Ever needed to use multiple programming languages in the same project?
When working on a project with limited scope, like web serves API layer, single page web application or even the firmware of an embedded controller, you can stick to your selected language. In the worst case you will have to expose some kind of interface or API so your code can be integrated with other components.
However, when the scope of the project increase, this might no longer be valid. Ever heared the dreaded words “Great job for implementing the driver for this camera. Now I want to control it over the web” or “Man your web dashboard software is great. I want to monitor my automated greenhouse with it”?
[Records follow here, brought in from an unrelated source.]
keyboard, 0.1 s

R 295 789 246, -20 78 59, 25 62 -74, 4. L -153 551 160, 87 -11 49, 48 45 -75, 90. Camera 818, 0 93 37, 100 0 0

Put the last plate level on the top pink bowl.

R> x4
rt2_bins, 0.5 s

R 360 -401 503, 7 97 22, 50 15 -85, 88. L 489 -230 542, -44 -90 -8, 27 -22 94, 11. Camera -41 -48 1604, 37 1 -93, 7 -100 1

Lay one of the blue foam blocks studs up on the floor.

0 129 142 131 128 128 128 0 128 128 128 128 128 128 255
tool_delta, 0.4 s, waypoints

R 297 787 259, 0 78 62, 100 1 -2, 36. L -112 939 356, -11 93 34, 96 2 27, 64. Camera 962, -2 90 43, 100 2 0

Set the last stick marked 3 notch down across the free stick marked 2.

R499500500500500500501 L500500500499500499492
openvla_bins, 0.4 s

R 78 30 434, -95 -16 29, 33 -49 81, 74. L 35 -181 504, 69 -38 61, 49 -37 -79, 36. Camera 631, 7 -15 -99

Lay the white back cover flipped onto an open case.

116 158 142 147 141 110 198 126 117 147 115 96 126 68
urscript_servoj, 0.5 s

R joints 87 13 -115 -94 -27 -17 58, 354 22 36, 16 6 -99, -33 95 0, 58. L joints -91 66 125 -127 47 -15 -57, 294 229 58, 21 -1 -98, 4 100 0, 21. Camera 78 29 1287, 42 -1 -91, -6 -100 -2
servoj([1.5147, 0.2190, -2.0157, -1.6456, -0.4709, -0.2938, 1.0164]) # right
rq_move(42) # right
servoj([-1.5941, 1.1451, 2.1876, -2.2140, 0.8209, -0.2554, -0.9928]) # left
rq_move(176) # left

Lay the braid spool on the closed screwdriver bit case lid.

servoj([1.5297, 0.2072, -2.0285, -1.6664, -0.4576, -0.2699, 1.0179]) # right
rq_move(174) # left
Remember the horrible feeling after realizing that this new requirements increase the scope of your project in a way that your current technology stack cannot handle. And the client doesn’t seems to care. After all he doesn’t care about frameworks or computer languages. He mostly care about the results.
Depending on the team size and your position, the decision what to do may lay on your shoulders. So … what are the options?
In this article I will give you an overview of the most common ways to combine the strength of multiple programming languages.
There are few main ways to integrate multiple languages to work together:
This is a really popular architecture, used and preferred by many developers. The project is divided into few smaller projects (services). Each of these services is deployed independently and runs in a isolated process in the operating system. It communicates with the other services through a contract. A strict definitions of supported messages structures and data types.
A Microservice can expose multiple different functions. Each of them having specific arguments, return data type specification, and a messaging format (JSON, SOAP, custom messaging protocol). As long as the service implements the contract, it doesn’t matter what is the language that it is written in, nor the other technologies used.
When using the network to communicate, the services don’t care if they are deployed on single computer or on multiple machines. It really shines best when used on cloud environments.
Any functionality can be exposed as a service: “payment processing module”, “speech recognition module”, “key/value storage” and so on.
- The services are decoupled. you can add any implementation and use any language as long as you stay true to the contract They are easily scalable.
- You can run all your services on 1 computer, or split them into multiple machine.
- Without adding too much complexity you can run multiple instances of one service as a cluster. Using this, you can handle huge workloads.
Imagine a scenario where we have multiple nested service calls. Service 1 calls Service 2 and Service 2 in terms calls Service 3. We will have to wait a bit to get the end result of the call to service 1. This might be fine for applications that can afford to wait, but it is a deal breaker when we need ultra fast responses.
Since the network has a limitation in speed, in order to increase the throughput, you can use shared memory instead of network to communicate. This greatly increase the amount of data that can be transferred between the services. The limitation of this is that it only works if the processes are on the same machine.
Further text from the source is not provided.